02


「……おいバニー」
「僕の名前はバーナビーです。なんですかおじさん」
「なんですかってお前それ」

「なぁーん!(おい、それって言うな、それって!)」


アポロンメディア、ヒーロー事業部内。遅れて入ってきた男が驚きに口を開いた。


「言っておきますが僕の意思じゃありませんよ。何度下ろしてもまた上ってくるので諦めたまでです」

マウスを操作しながら溜息を吐いたバーナビーの膝には黒い毛玉。
丸くなって尻尾をだらりと垂らし、時折思い出したようにぱったん。
それをひょいと持ち上げて床に下ろすと、にゃ、とひとつ鳴き、たん、と床を蹴った。

……膝にまた毛玉が帰って来た。

ふんと鼻を鳴らして丸くなる姿はとてもふてぶてしい。
バーナビーはまた一つ息を吐いた。
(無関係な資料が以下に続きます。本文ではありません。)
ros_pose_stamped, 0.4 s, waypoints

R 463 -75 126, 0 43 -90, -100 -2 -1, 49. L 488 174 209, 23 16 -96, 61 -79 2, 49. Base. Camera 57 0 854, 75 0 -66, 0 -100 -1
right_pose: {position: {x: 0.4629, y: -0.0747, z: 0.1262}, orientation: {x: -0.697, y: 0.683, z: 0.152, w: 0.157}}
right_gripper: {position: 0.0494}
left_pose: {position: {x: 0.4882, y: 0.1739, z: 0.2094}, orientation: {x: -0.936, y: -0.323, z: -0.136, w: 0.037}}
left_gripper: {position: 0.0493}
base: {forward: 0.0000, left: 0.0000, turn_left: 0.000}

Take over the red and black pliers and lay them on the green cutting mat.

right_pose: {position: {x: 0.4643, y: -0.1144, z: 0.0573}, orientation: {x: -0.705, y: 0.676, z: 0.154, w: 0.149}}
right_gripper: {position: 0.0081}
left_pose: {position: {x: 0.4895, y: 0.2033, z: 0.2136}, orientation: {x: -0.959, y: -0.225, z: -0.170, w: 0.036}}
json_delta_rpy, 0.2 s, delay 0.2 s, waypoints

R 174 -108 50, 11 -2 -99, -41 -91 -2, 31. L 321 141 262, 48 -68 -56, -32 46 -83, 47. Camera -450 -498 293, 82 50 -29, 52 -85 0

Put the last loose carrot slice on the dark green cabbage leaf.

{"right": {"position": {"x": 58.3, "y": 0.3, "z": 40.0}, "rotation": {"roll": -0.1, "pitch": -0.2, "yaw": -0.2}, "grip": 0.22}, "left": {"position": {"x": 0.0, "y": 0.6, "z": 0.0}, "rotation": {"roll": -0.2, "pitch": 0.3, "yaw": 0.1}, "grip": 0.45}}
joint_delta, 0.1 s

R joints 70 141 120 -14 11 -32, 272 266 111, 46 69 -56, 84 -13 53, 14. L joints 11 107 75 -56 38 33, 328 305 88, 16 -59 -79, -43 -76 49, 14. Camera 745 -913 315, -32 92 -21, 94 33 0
ほらね、と。


「俺には冷たいのにバニーには膝を許すってどういう事なんだクロちゃん…!」
「耳元で喚かないでください。それに、僕だって別に許している訳ではありません」

ちょっとした漫才に聞こえないでもない掛け合いが頭上で交わされる。
うるさいなあと顔を上げ、抗議の意味を込めて尻尾を膨らませた。これじゃあ寝ていられねえだろうが。

「ぅなぁ…(おい、お前の相棒だろ? 何とかしろよ)」

俺が膝を占領している青年にも訴えてみるが、視線を寄こされただけで終わった。
少し手が震えてる気がするが、怒ってんのか? だったらごめんな。だからってどかねえけどよ。


「それにしても、この猫は何処から入って来るんですか。外に連れ出してもまた戻って来るなんて、おかしいとしか思えません」
「考えるだけ無駄だぞバニー。俺がTop MAGにいた頃も普通に出入りして菓子食ってたぞ。あと、たまにトレーニングルームにも居る」
「……は?」

虎の言葉にバーナビーが眉を寄せる。

「昔っからそうなんだよなあクロちゃん。俺には全然懐いてくれねえってのによう」

口を尖らせた虎がぶちぶちと文句たれ、チチッと舌を鳴らして指で招く。興味なんてないね、とそっぽを向くと情けなく眉が下がっていった。……お前も懲りないよな。


「なぁー(別に行きたいとこ行ってるだけだぜ? 俺を見逃す警備がざるなだけだ)」

レーダー、センサー等には探知されにくい、スパイだったらこれはお得だなーというステルス機能付きNEXTの俺だ。
監視カメラに映ったって見切れる仕様もな。

でもなー、今は猫だしなあ。
不法侵入くらいにしか使い道ねえよ。


ごろごろと膝の上で毛繕いを始めた俺にバーナビーがもの言いたげに視線を寄こしてきた。見上げると直ぐに視線を逸らしたので顔を擦り付けてやった。

別に、膝を借りているうちは撫でられてやらんでもない。